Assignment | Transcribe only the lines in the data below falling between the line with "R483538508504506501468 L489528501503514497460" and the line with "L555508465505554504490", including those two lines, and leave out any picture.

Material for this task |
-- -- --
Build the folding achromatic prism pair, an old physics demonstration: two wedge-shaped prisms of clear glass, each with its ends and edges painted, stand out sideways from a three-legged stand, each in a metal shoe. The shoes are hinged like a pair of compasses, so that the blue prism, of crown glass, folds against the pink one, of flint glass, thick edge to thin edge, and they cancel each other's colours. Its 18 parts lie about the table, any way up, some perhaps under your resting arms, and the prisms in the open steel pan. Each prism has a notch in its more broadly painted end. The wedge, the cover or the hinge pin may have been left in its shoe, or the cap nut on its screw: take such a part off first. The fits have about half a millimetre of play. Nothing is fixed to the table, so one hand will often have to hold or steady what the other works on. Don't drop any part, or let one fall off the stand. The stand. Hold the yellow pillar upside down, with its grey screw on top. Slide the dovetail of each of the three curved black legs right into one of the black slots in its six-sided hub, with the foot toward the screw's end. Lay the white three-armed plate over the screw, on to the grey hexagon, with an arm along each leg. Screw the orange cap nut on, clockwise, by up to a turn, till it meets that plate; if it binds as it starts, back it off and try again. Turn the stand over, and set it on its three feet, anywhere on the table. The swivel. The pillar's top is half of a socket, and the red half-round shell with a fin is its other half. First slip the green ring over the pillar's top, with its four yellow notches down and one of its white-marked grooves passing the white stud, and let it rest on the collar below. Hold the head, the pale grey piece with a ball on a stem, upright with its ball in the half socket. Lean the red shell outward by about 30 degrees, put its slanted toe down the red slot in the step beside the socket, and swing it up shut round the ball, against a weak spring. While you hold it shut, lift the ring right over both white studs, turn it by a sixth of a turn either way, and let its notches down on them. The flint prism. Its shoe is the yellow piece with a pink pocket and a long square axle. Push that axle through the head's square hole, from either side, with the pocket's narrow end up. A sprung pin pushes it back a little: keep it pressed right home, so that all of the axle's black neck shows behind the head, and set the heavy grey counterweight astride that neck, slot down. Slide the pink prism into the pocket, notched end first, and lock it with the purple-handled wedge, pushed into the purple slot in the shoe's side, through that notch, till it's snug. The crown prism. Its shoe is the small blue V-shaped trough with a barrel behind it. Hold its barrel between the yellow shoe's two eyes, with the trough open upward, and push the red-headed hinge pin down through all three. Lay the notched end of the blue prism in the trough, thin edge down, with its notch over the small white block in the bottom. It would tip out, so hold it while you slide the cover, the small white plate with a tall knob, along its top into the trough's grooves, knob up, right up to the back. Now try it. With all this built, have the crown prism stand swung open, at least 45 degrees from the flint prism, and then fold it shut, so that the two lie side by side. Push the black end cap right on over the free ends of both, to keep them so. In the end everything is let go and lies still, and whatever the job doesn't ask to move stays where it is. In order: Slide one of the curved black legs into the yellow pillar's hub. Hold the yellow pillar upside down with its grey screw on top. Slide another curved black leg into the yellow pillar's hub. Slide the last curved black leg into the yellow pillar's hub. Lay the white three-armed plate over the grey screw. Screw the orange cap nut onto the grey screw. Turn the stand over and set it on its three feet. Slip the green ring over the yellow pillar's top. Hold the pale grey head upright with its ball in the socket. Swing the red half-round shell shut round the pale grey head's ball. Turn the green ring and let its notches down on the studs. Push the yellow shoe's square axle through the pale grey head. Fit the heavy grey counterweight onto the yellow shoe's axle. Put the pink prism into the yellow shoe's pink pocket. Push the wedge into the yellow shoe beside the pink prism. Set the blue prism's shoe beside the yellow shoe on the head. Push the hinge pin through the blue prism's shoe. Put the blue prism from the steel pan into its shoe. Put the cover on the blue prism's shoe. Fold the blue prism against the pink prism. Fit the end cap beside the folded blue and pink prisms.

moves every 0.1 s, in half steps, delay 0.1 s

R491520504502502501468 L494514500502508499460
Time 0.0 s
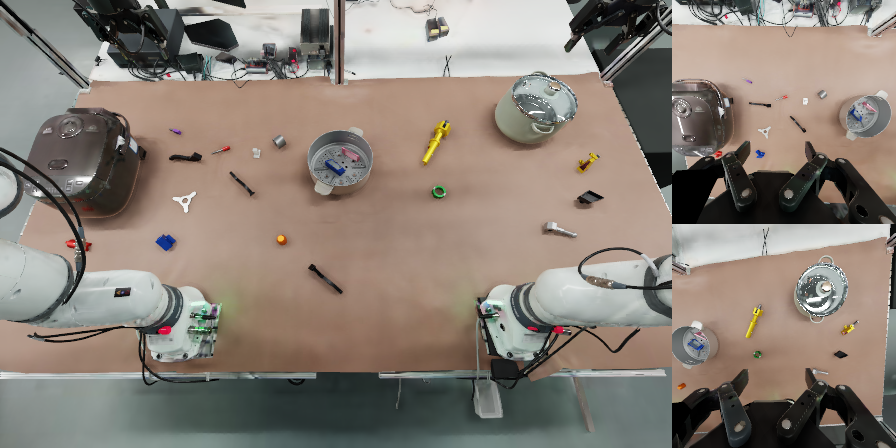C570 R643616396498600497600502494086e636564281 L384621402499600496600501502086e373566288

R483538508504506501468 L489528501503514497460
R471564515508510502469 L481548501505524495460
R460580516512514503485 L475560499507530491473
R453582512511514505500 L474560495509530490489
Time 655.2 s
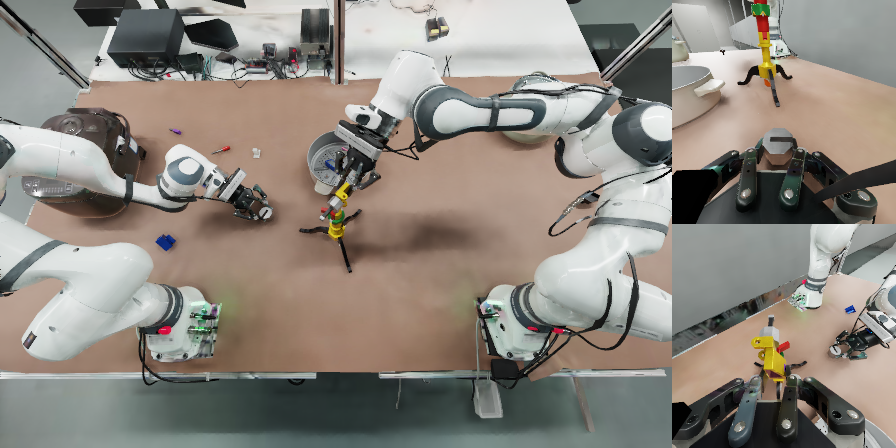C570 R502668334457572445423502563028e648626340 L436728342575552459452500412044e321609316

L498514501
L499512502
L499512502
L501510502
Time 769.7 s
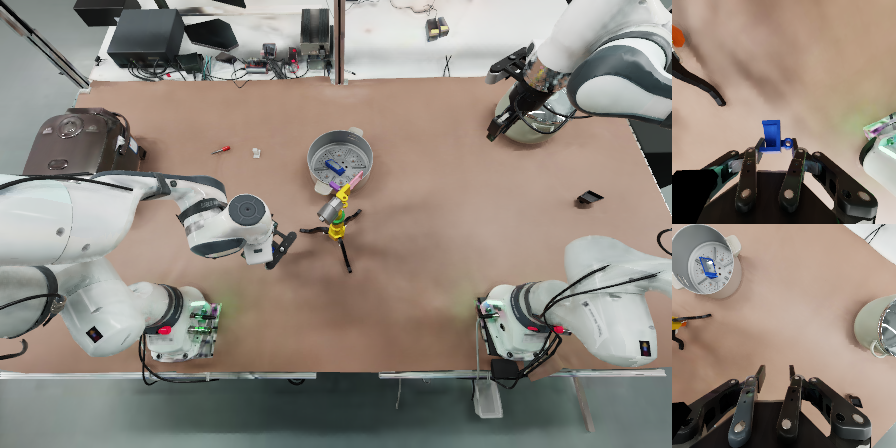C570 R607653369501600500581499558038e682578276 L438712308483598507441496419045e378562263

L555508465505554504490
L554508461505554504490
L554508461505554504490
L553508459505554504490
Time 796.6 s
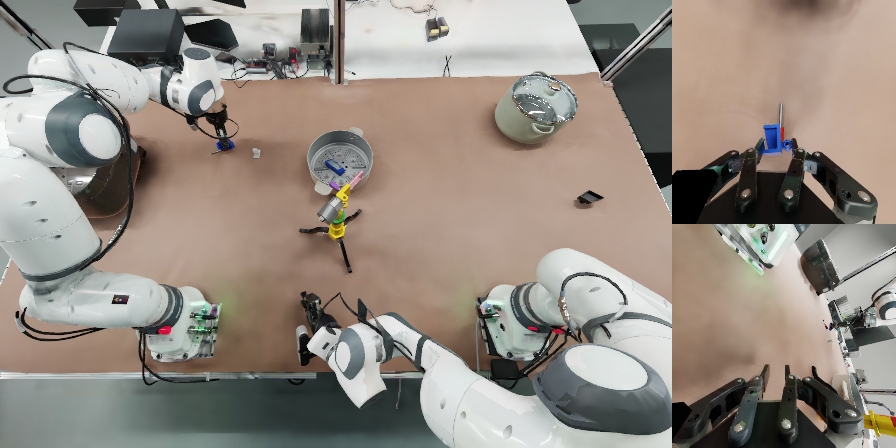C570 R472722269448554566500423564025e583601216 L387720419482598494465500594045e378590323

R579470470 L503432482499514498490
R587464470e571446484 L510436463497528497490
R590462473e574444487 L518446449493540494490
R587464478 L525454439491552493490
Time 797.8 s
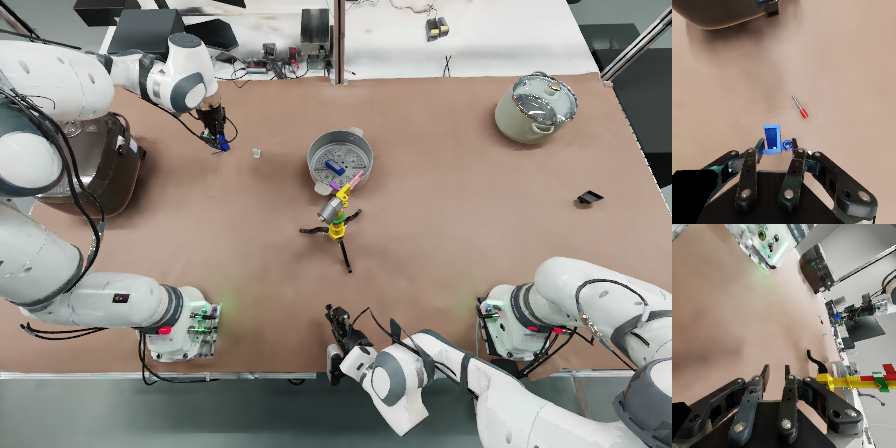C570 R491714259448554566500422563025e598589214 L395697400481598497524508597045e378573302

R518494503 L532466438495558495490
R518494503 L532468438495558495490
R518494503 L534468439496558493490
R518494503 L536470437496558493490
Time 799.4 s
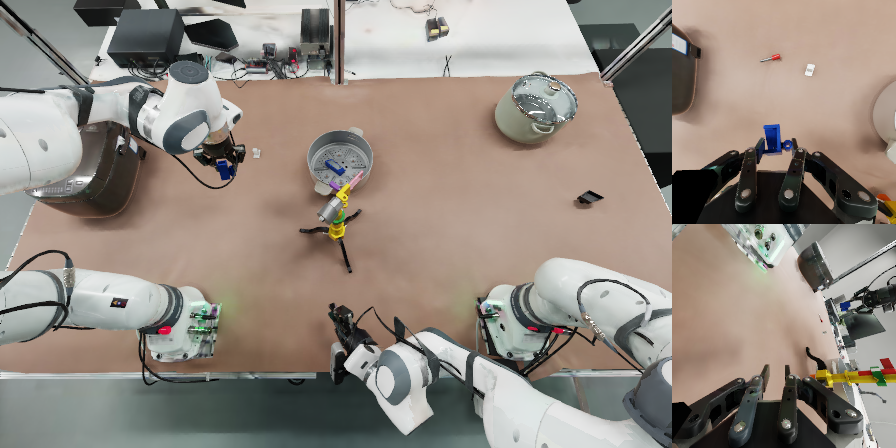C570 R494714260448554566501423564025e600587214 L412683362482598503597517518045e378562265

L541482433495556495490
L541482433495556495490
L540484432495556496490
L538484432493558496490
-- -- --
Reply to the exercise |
R483538508504506501468 L489528501503514497460
R471564515508510502469 L481548501505524495460
R460580516512514503485 L475560499507530491473
R453582512511514505500 L474560495509530490489
Time 655.2 s
C570 R502668334457572445423502563028e648626340 L436728342575552459452500412044e321609316

L498514501
L499512502
L499512502
L501510502
Time 769.7 s
C570 R607653369501600500581499558038e682578276 L438712308483598507441496419045e378562263

L555508465505554504490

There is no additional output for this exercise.